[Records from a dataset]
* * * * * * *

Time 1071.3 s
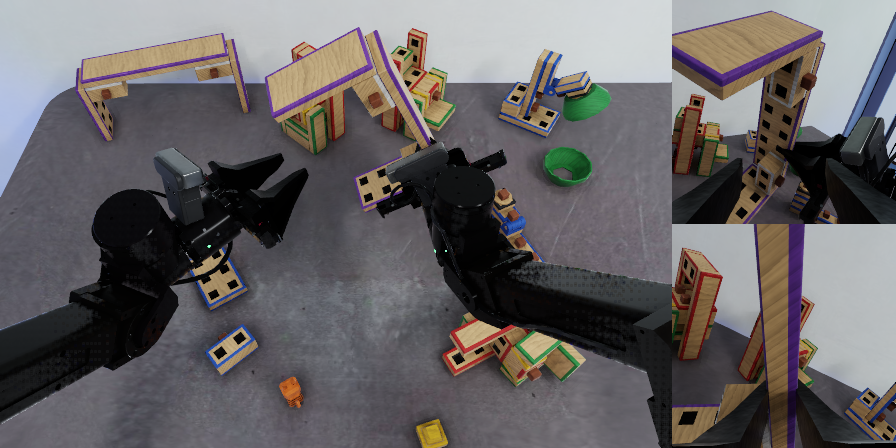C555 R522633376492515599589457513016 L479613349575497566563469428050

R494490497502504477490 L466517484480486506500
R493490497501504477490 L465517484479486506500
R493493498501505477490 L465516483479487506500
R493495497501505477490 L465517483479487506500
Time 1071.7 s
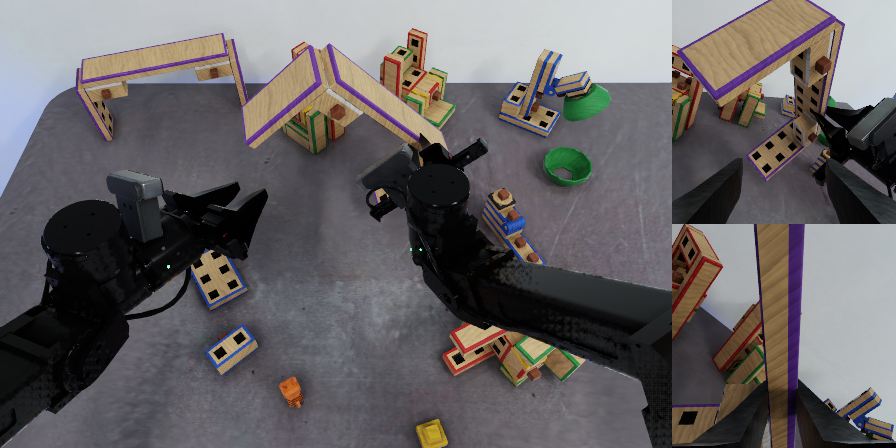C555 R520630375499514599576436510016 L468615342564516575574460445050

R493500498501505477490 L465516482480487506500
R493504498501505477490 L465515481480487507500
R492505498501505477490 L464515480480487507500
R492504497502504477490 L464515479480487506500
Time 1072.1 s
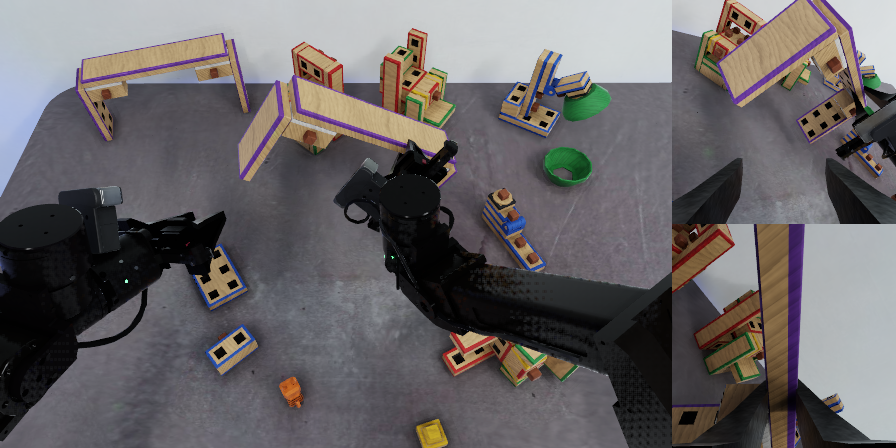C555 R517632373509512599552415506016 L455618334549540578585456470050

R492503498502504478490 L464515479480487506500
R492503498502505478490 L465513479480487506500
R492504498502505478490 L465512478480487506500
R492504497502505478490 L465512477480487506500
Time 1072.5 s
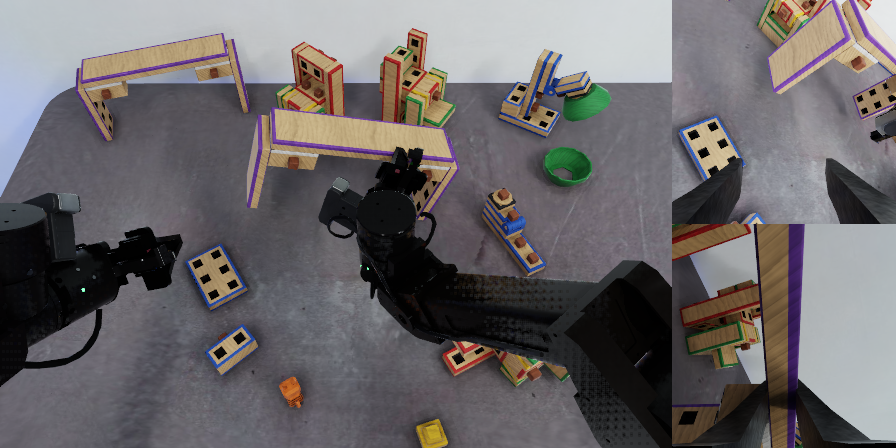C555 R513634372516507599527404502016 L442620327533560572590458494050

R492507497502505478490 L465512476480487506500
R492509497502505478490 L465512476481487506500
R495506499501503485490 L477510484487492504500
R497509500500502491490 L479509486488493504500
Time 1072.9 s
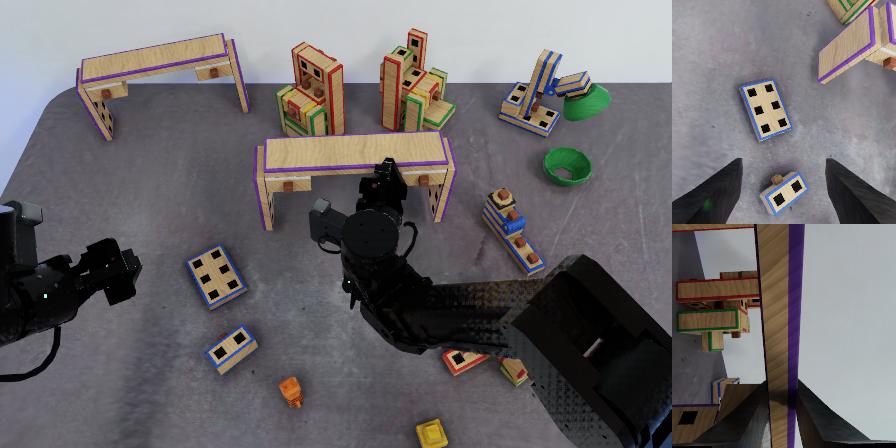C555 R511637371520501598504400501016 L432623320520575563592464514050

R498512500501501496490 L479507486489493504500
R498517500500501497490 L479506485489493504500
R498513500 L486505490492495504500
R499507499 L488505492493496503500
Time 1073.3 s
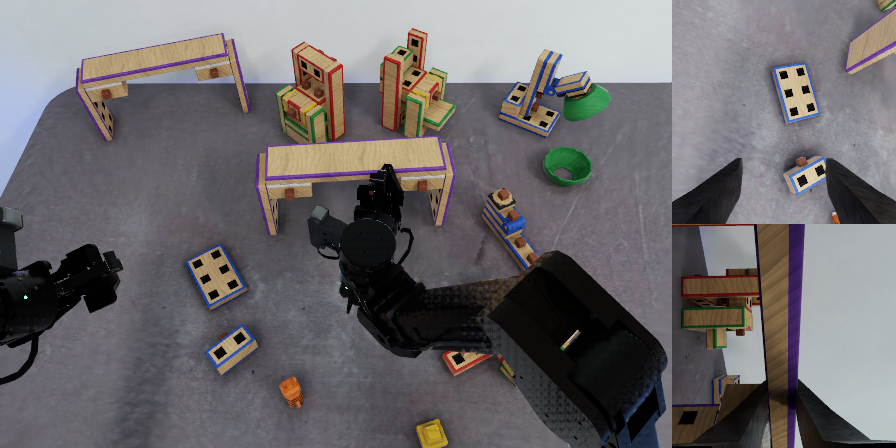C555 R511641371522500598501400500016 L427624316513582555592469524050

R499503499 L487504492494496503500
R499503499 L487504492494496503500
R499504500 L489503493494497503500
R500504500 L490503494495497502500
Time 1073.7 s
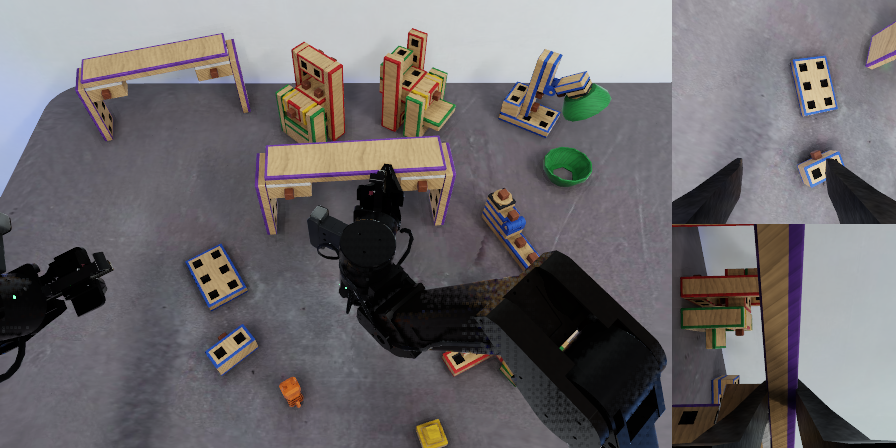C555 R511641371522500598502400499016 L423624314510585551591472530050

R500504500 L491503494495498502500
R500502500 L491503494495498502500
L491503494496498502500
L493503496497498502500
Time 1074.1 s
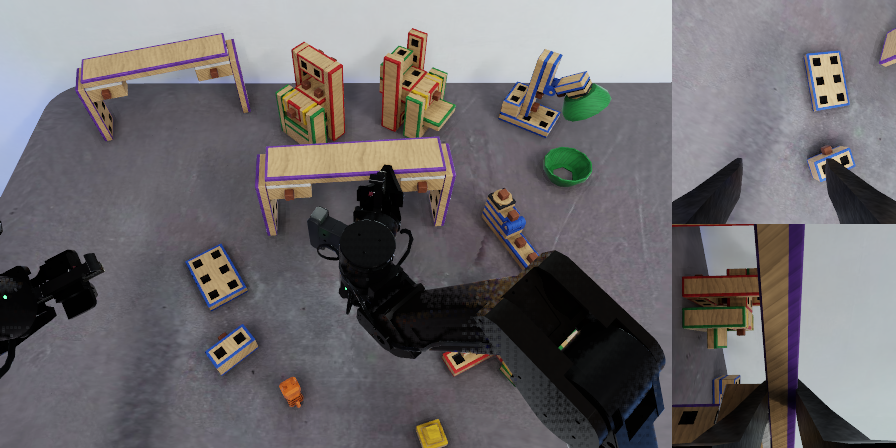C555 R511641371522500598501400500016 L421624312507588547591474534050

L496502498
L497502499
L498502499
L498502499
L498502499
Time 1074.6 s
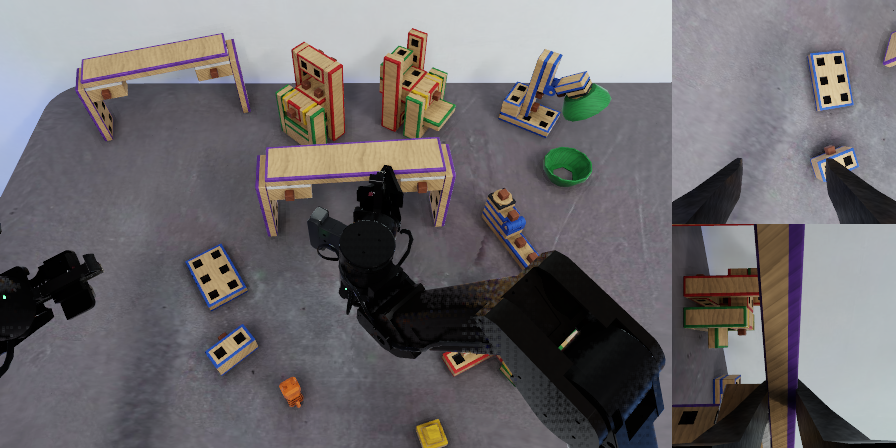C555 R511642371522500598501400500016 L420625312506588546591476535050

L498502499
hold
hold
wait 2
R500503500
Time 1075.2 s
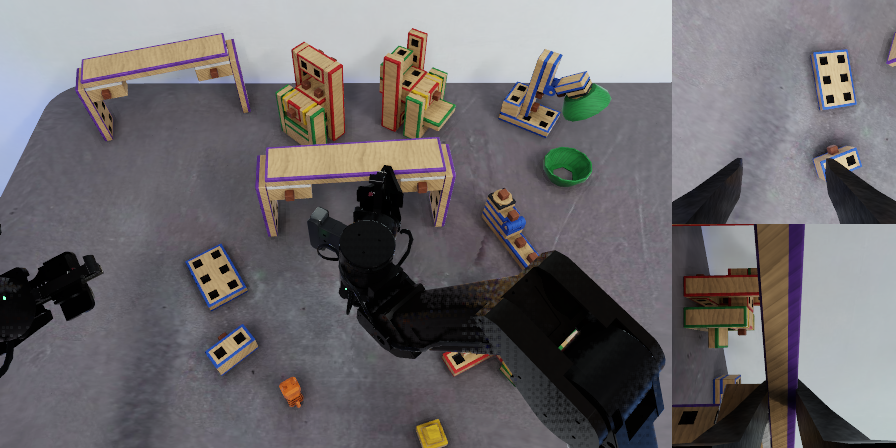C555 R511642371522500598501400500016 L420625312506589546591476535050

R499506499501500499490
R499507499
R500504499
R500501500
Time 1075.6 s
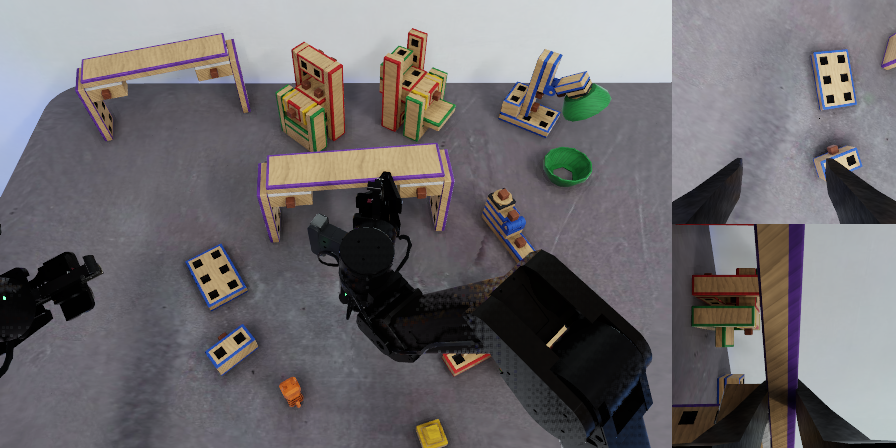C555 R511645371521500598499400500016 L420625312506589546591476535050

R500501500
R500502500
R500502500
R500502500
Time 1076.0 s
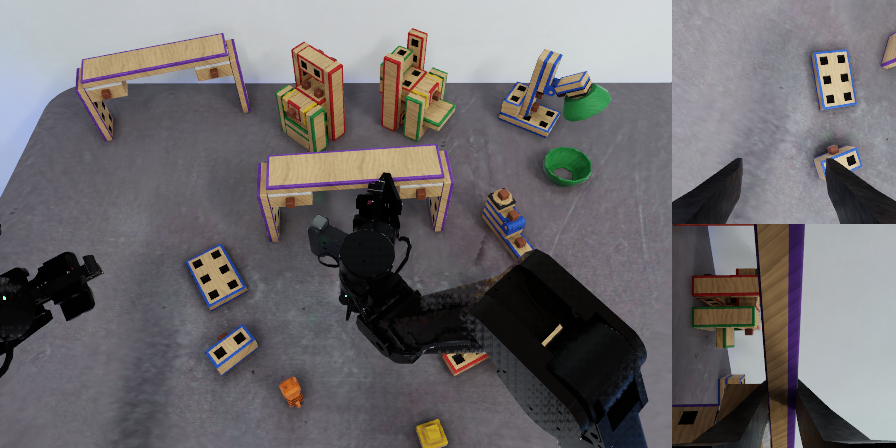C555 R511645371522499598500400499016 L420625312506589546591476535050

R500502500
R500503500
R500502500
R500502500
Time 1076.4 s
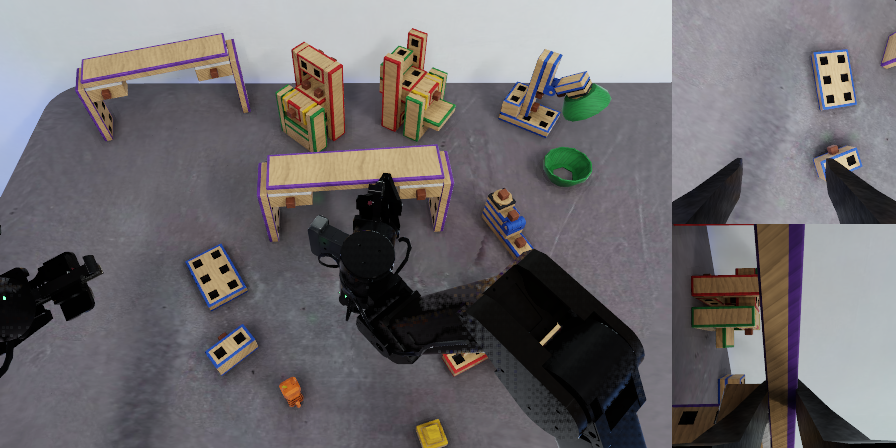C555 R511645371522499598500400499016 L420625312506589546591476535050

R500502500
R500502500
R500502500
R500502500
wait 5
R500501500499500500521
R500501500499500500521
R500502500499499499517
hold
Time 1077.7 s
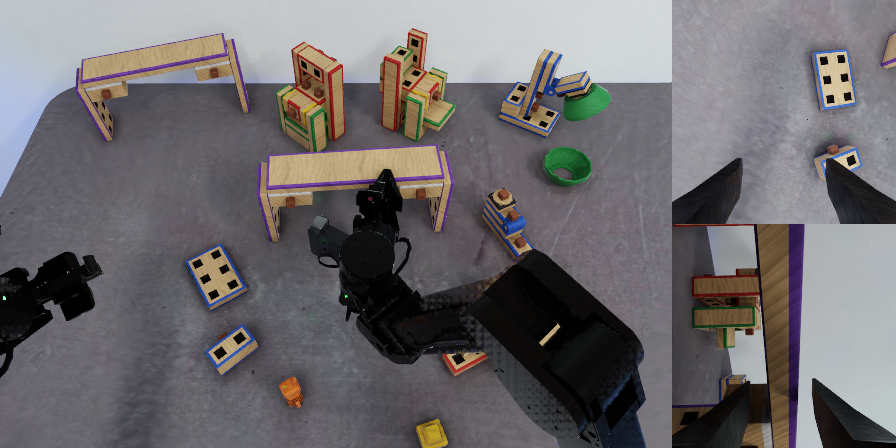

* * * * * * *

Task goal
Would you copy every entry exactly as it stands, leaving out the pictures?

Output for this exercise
Time 1071.3 s
C555 R522633376492515599589457513016 L479613349575497566563469428050

R494490497502504477490 L466517484480486506500
R493490497501504477490 L465517484479486506500
R493493498501505477490 L465516483479487506500
R493495497501505477490 L465517483479487506500
Time 1071.7 s
C555 R520630375499514599576436510016 L468615342564516575574460445050

R493500498501505477490 L465516482480487506500
R493504498501505477490 L465515481480487507500
R492505498501505477490 L464515480480487507500
R492504497502504477490 L464515479480487506500
Time 1072.1 s
C555 R517632373509512599552415506016 L455618334549540578585456470050

R492503498502504478490 L464515479480487506500
R492503498502505478490 L465513479480487506500
R492504498502505478490 L465512478480487506500
R492504497502505478490 L465512477480487506500
Time 1072.5 s
C555 R513634372516507599527404502016 L442620327533560572590458494050

R492507497502505478490 L465512476480487506500
R492509497502505478490 L465512476481487506500
R495506499501503485490 L477510484487492504500
R497509500500502491490 L479509486488493504500
Time 1072.9 s
C555 R511637371520501598504400501016 L432623320520575563592464514050

R498512500501501496490 L479507486489493504500
R498517500500501497490 L479506485489493504500
R498513500 L486505490492495504500
R499507499 L488505492493496503500
Time 1073.3 s
C555 R511641371522500598501400500016 L427624316513582555592469524050

R499503499 L487504492494496503500
R499503499 L487504492494496503500
R499504500 L489503493494497503500
R500504500 L490503494495497502500
Time 1073.7 s
C555 R511641371522500598502400499016 L423624314510585551591472530050

R500504500 L491503494495498502500
R500502500 L491503494495498502500
L491503494496498502500
L493503496497498502500
Time 1074.1 s
C555 R511641371522500598501400500016 L421624312507588547591474534050

L496502498
L497502499
L498502499
L498502499
L498502499
Time 1074.6 s
C555 R511642371522500598501400500016 L420625312506588546591476535050

L498502499
hold
hold
wait 2
R500503500
Time 1075.2 s
C555 R511642371522500598501400500016 L420625312506589546591476535050

R499506499501500499490
R499507499
R500504499
R500501500
Time 1075.6 s
C555 R511645371521500598499400500016 L420625312506589546591476535050

R500501500
R500502500
R500502500
R500502500
Time 1076.0 s
C555 R511645371522499598500400499016 L420625312506589546591476535050

R500502500
R500503500
R500502500
R500502500
Time 1076.4 s
C555 R511645371522499598500400499016 L420625312506589546591476535050

R500502500
R500502500
R500502500
R500502500
wait 5
R500501500499500500521
R500501500499500500521
R500502500499499499517
hold
Time 1077.7 s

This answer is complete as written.